Moments later, several dolphins were visible swimming near the capsule, their dorsal fins breaking the surface of the ocean, as the spacecraft bobbed gently upright in the water.

In a radio transmission to the SpaceX flight-control center near Los Angeles, Endeavour's commander, NASA astronaut Zena Cardman, 38, was heard saying, "It's good to be home."

Joining her on the return voyage were fellow U.S. astronaut Mike Fincke, 58, Japanese astronaut Kimiya Yui, 55, and Russian cosmonaut Oleg Platonov, 39.

In ⁠less than an hour, SpaceX recovery teams had secured their ‌heat-scorched capsule and hoisted it onto the deck of a retrieval vessel, then helped the astronauts out of the spacecraft for their first breath of fresh air in nearly 24 weeks.

Each of the crew members, still garbed in helmeted white-and-black space suits, ‍smiled and gave a thumbs-up as they emerged and were helped to their feet. It was not evident from their appearance which one was ailing.

Unable to bear their own weight on Earth after spending months in microgravity, the four were each assisted onto special gurneys and escorted to an onboard medical station for routine checkups at sea. Afterward they were to ​be flown to a local hospital for further medical exams, SpaceX said.

SERIOUS MEDICAL CONDITION

The decision to bring all four home early was announced January 8, with ‌NASA Administrator Jared Isaacman saying one of the astronauts faced a "serious medical condition" that required immediate attention of doctors on the ground. Isaacman was also present at mission control for the splashdown on Thursday.

NASA officials have not identified the crew member of concern or described the nature of the medical issue, citing privacy requirements.

Fincke, a retired Air Force colonel who has now logged five missions to space, and Cardman, a rookie astronaut and geobiologist, had been scheduled to conduct a six-hour-plus spacewalk last week to install hardware outside the station. The spacewalk was canceled on January 7 over what NASA then characterized as a "medical concern" with an astronaut.

NASA Chief ⁠Health and Medical Officer James Polk later said the medical emergency did not involve "an injury that ​occurred in the pursuit of operations."

As the 11th regular ISS crew flown to orbit by SpaceX, ​Cardman, Fincke, Yui and Platonov arrived at the space station following a launch from Florida in August. They departed on Wednesday afternoon on a 10 1/2-hour flight home, ending a 167-day mission.

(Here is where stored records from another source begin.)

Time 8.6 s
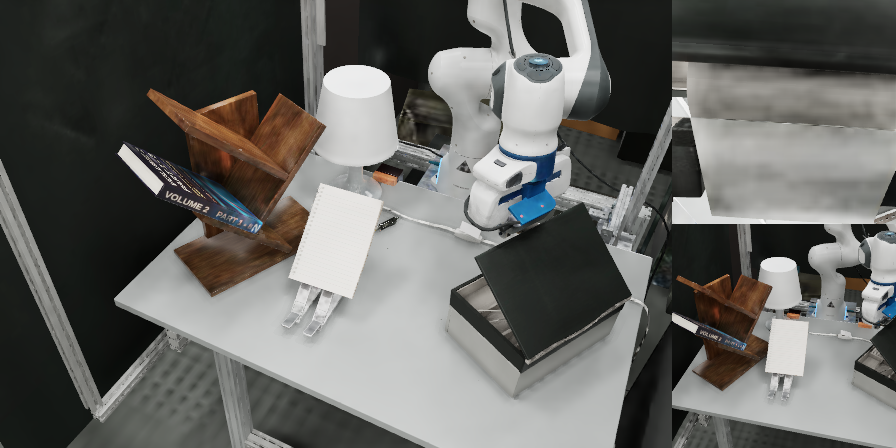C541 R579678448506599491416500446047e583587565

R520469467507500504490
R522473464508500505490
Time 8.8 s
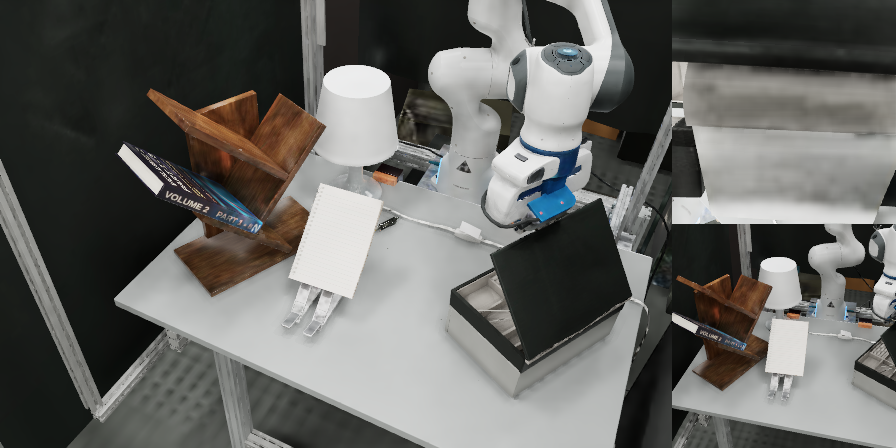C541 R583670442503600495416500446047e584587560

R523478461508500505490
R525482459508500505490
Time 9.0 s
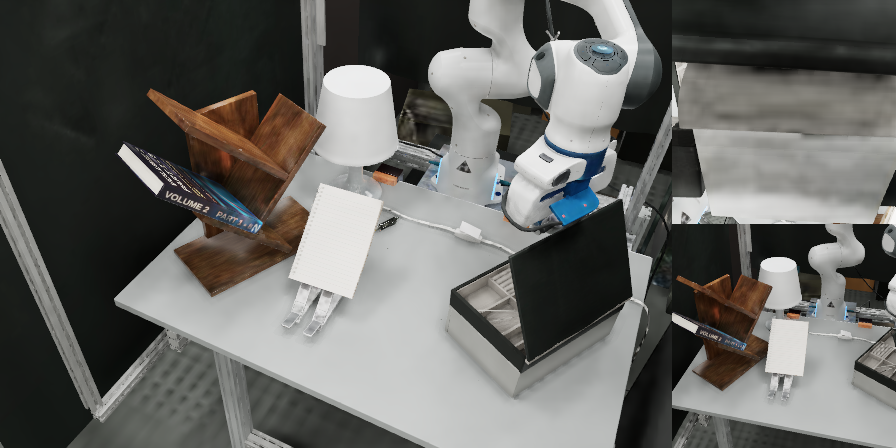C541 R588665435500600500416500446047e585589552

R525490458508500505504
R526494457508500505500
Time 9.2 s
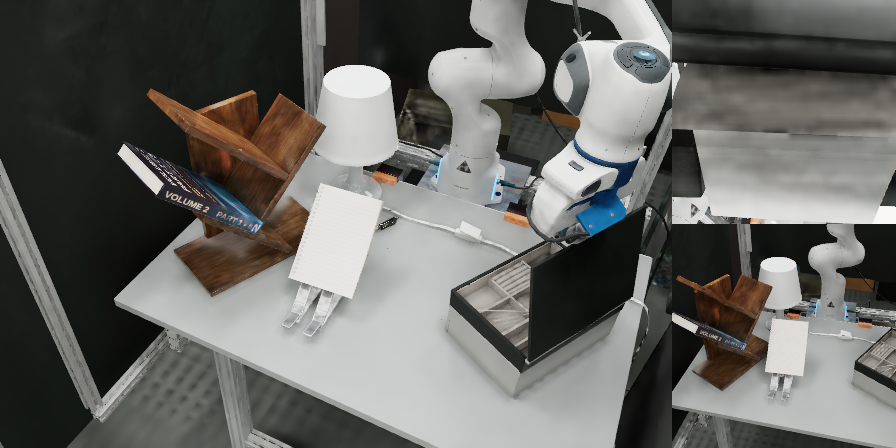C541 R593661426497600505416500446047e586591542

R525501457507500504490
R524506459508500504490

The return from orbit capped a plunge through Earth's atmosphere generating frictional heat ‍that sent temperatures surrounding the outside of ⁠the capsule soaring to 3,500 degrees Fahrenheit (1,900 degrees Celsius).

The astronauts' space suits, fitted to special ventilation systems, are designed to keep them cool as the cabin heats up.

Live infrared video of the splashdown showed deployment of the two sets of parachutes from the nose of the free-falling capsule, slowing ⁠its rate of descent to about 15 miles per hour (25 kph) before it gently hit the water.

Crew-12 is expected to launch to the space station in mid-February with four more astronauts. In the ‌meantime, the orbiting laboratory remains occupied by NASA astronaut Christopher Williams and two cosmonauts who flew to the ISS aboard a Russian ‌Soyuz spacecraft in November.